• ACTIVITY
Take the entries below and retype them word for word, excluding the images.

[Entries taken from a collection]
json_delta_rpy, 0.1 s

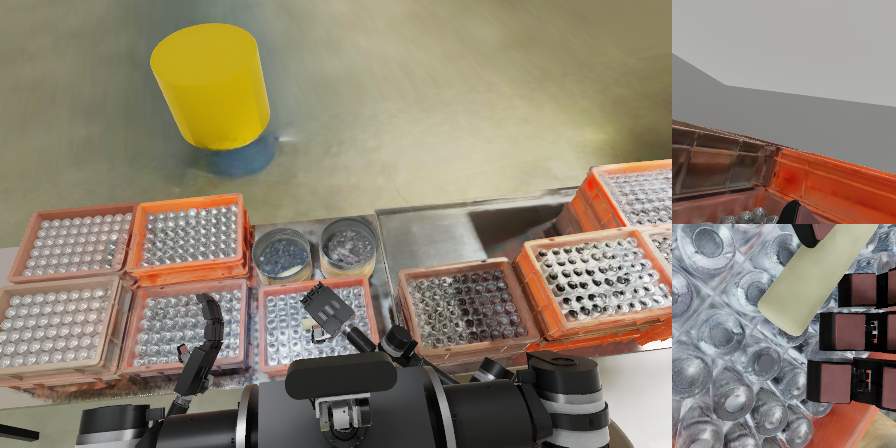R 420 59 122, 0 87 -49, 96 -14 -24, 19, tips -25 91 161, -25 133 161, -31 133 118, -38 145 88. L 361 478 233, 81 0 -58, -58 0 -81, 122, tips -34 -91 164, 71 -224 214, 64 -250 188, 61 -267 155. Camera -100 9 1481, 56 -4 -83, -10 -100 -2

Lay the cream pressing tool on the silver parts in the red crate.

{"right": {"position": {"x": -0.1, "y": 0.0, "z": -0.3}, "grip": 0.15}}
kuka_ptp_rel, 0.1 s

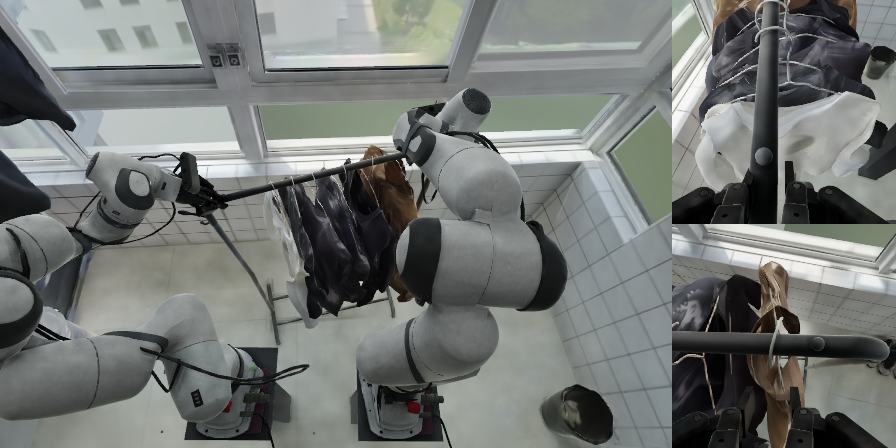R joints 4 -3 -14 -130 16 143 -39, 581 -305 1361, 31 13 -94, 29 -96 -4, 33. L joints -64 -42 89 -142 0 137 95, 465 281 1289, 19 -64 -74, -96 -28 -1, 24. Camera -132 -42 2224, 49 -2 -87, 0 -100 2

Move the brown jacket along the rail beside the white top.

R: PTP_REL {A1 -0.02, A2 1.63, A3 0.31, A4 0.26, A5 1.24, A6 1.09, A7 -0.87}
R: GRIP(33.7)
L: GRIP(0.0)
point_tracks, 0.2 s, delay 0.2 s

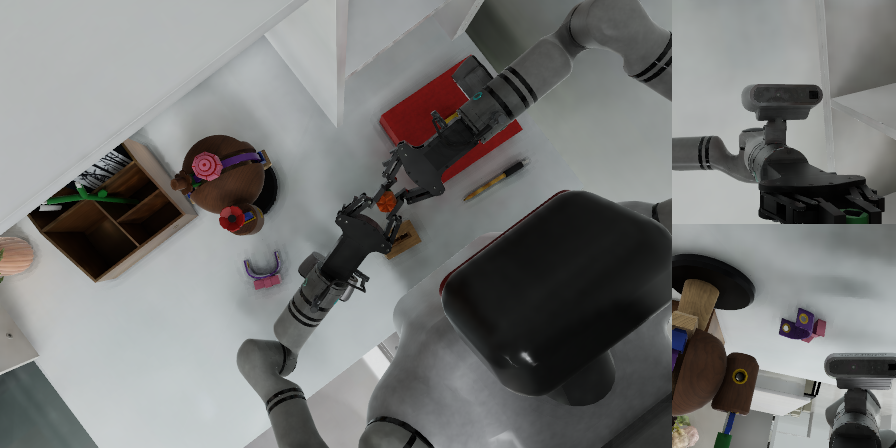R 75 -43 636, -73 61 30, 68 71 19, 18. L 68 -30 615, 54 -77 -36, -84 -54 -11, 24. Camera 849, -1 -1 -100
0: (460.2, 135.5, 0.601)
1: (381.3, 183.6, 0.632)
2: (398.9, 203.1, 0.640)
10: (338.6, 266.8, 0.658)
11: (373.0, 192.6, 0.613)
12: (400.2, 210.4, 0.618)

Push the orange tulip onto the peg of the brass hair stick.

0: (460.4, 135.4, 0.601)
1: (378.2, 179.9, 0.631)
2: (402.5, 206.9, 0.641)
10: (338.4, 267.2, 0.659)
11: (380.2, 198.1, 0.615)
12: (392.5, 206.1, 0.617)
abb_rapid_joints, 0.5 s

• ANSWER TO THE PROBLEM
json_delta_rpy, 0.1 s

R 420 59 122, 0 87 -49, 96 -14 -24, 19, tips -25 91 161, -25 133 161, -31 133 118, -38 145 88. L 361 478 233, 81 0 -58, -58 0 -81, 122, tips -34 -91 164, 71 -224 214, 64 -250 188, 61 -267 155. Camera -100 9 1481, 56 -4 -83, -10 -100 -2

Lay the cream pressing tool on the silver parts in the red crate.

{"right": {"position": {"x": -0.1, "y": 0.0, "z": -0.3}, "grip": 0.15}}
kuka_ptp_rel, 0.1 s

R joints 4 -3 -14 -130 16 143 -39, 581 -305 1361, 31 13 -94, 29 -96 -4, 33. L joints -64 -42 89 -142 0 137 95, 465 281 1289, 19 -64 -74, -96 -28 -1, 24. Camera -132 -42 2224, 49 -2 -87, 0 -100 2

Move the brown jacket along the rail beside the white top.

R: PTP_REL {A1 -0.02, A2 1.63, A3 0.31, A4 0.26, A5 1.24, A6 1.09, A7 -0.87}
R: GRIP(33.7)
L: GRIP(0.0)
point_tracks, 0.2 s, delay 0.2 s

R 75 -43 636, -73 61 30, 68 71 19, 18. L 68 -30 615, 54 -77 -36, -84 -54 -11, 24. Camera 849, -1 -1 -100
0: (460.2, 135.5, 0.601)
1: (381.3, 183.6, 0.632)
2: (398.9, 203.1, 0.640)
10: (338.6, 266.8, 0.658)
11: (373.0, 192.6, 0.613)
12: (400.2, 210.4, 0.618)

Push the orange tulip onto the peg of the brass hair stick.

0: (460.4, 135.4, 0.601)
1: (378.2, 179.9, 0.631)
2: (402.5, 206.9, 0.641)
10: (338.4, 267.2, 0.659)
11: (380.2, 198.1, 0.615)
12: (392.5, 206.1, 0.617)
abb_rapid_joints, 0.5 s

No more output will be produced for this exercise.